Ho Chi Minh City has taken a transformative step with the launch of Vietnam’s first privatized 24/7 emergency medical response service—EMR *9999. The country’s leading inter- national health care provider Family Medical Practice (FMP) announced the program in which users dial *9999 (star 9,9,9 and 9) for emergency service.

FMP’s CEO Dr. Rafi Kot, who has been the driving force behind the service, described its six ambulances as “mobile emergency rooms, each able to sustain life for up to 72 hours.” Eight emergency operators have been trained not only to cope with the intensity of emergency calls, but also to give life-saving advice such as guided CPR in cases where an emergency victim may have minutes to live without immediate medical attention.


Vietnam’s official emergency line, 115, has been criticized for being overstretched and lacking medical equipment.
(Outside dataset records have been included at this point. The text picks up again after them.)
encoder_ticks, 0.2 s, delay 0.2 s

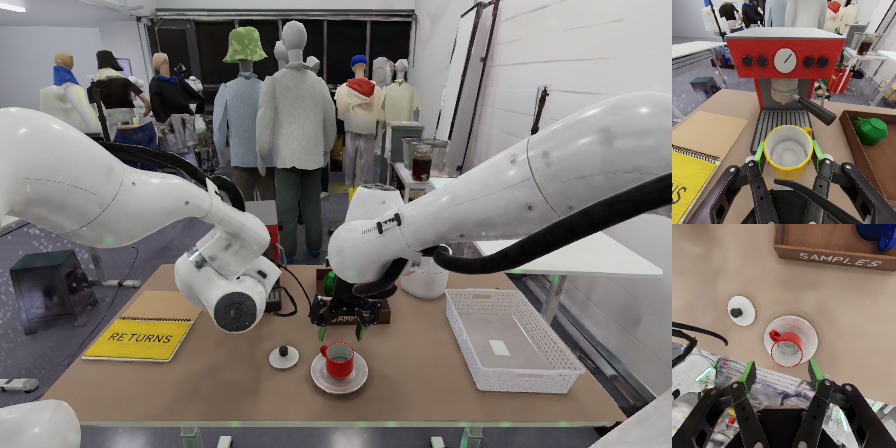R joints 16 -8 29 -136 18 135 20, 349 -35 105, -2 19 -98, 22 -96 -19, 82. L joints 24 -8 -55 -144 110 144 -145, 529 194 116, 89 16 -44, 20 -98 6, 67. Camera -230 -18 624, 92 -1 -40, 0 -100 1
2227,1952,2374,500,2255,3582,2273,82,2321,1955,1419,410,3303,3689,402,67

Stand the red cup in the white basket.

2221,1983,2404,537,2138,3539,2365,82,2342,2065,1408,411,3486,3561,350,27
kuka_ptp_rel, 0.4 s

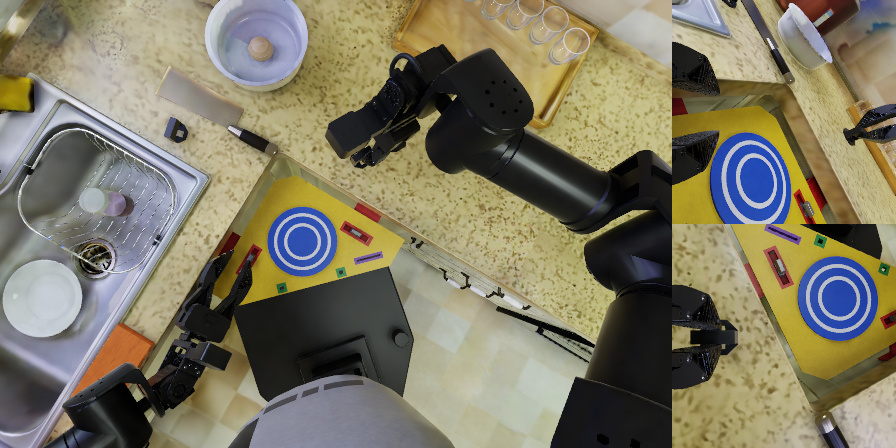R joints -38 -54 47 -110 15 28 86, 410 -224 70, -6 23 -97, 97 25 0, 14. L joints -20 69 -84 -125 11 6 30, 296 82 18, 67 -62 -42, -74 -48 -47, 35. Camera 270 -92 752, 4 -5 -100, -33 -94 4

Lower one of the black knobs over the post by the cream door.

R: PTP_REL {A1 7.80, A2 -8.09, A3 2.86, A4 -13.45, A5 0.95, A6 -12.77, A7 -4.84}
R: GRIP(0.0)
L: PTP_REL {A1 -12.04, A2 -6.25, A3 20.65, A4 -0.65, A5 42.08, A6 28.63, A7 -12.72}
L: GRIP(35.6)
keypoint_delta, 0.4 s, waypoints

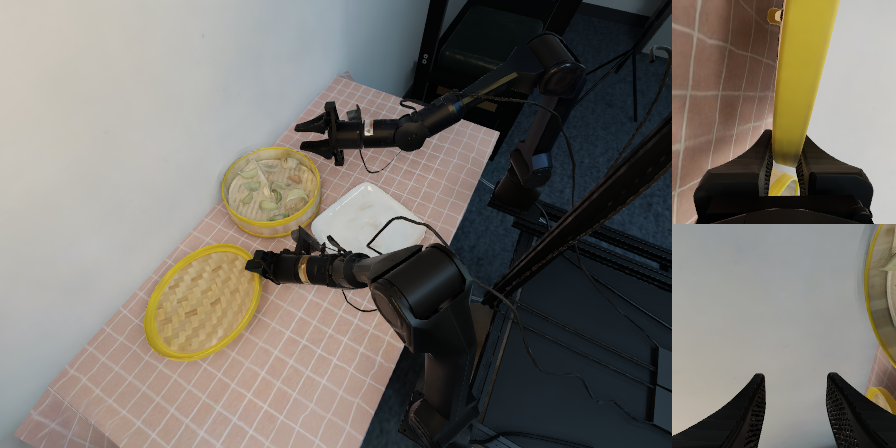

Victims of heart attacks, traffic accidents, or other serious traumas, often take taxis to hospitals at risk of dying on route without medical attention.

“We are thriving to give peace of mind to the people of the city in terms of medical emergency response,” says Dr. Kot, adding the service goes into effect this month.

The General Statistics Office of Vietnam recorded over 8,400 traffic accidents nationwide in the first five months of this year, resulting in 3,588 deaths and 7,339 serious injuries. Last year saw almost 9,000 people die on Vietnam’s roads, and almost 25,000 suffering serious injuries. Roads do not present the only danger in the nation: drowning is a leading killer for children with an average age of two years old per victim in Vietnam.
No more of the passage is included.